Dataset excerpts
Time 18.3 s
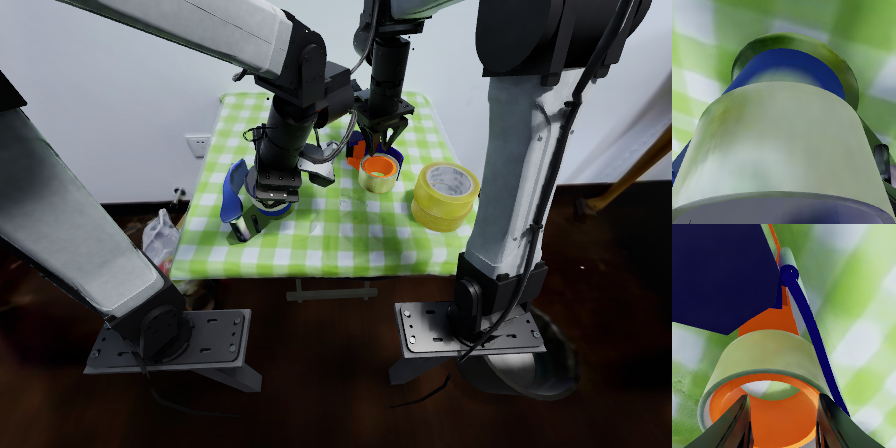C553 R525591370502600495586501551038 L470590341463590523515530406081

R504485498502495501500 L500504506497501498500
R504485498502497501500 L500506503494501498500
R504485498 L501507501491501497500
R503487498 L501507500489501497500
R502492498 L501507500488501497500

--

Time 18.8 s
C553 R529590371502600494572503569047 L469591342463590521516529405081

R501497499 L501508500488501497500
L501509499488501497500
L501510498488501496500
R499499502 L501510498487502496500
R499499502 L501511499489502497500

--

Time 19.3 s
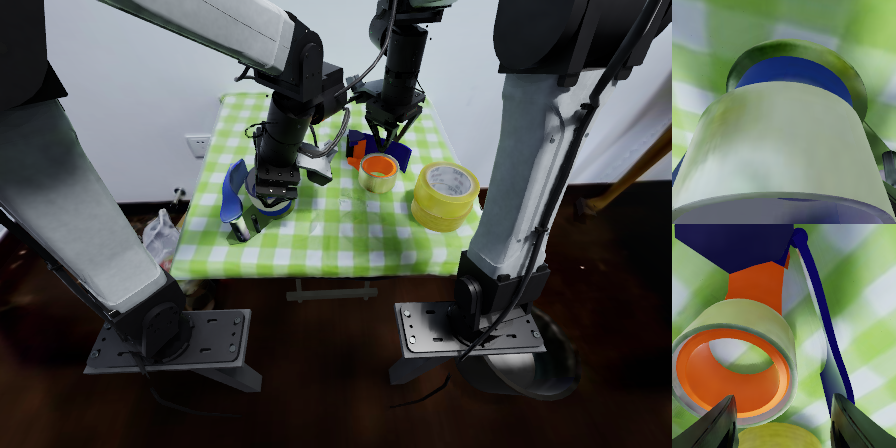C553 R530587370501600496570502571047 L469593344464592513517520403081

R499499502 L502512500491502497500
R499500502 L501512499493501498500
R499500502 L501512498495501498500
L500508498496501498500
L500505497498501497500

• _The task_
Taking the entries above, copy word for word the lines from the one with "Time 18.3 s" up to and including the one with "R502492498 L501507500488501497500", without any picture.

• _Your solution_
Time 18.3 s
C553 R525591370502600495586501551038 L470590341463590523515530406081

R504485498502495501500 L500504506497501498500
R504485498502497501500 L500506503494501498500
R504485498 L501507501491501497500
R503487498 L501507500489501497500
R502492498 L501507500488501497500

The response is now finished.